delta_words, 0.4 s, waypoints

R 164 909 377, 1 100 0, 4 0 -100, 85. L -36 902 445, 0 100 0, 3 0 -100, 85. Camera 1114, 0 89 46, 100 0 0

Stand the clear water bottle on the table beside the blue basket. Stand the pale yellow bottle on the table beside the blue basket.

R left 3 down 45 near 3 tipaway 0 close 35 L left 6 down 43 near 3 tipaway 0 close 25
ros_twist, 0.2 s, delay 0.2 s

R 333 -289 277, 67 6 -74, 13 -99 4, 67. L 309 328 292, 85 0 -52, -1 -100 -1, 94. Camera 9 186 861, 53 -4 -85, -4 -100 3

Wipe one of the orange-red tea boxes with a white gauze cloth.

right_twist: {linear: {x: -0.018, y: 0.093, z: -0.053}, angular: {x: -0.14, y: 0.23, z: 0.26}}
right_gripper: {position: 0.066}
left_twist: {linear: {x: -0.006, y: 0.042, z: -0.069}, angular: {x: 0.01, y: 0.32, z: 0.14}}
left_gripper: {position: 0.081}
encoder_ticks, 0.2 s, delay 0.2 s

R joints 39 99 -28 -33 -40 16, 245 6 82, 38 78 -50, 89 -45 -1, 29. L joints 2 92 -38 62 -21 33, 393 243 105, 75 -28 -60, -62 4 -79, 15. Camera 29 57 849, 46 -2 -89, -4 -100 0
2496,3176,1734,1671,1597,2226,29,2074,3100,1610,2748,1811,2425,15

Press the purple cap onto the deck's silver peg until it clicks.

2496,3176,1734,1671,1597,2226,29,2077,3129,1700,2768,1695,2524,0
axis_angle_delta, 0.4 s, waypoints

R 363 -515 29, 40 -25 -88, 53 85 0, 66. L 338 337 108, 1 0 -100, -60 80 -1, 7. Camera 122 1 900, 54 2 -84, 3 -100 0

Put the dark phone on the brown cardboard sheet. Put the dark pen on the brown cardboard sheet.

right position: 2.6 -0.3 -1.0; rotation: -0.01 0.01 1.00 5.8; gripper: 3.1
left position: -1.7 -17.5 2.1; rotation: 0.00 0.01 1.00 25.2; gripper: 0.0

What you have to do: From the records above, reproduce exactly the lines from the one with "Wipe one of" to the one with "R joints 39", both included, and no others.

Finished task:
Wipe one of the orange-red tea boxes with a white gauze cloth.

right_twist: {linear: {x: -0.018, y: 0.093, z: -0.053}, angular: {x: -0.14, y: 0.23, z: 0.26}}
right_gripper: {position: 0.066}
left_twist: {linear: {x: -0.006, y: 0.042, z: -0.069}, angular: {x: 0.01, y: 0.32, z: 0.14}}
left_gripper: {position: 0.081}
encoder_ticks, 0.2 s, delay 0.2 s

R joints 39 99 -28 -33 -40 16, 245 6 82, 38 78 -50, 89 -45 -1, 29. L joints 2 92 -38 62 -21 33, 393 243 105, 75 -28 -60, -62 4 -79, 15. Camera 29 57 849, 46 -2 -89, -4 -100 0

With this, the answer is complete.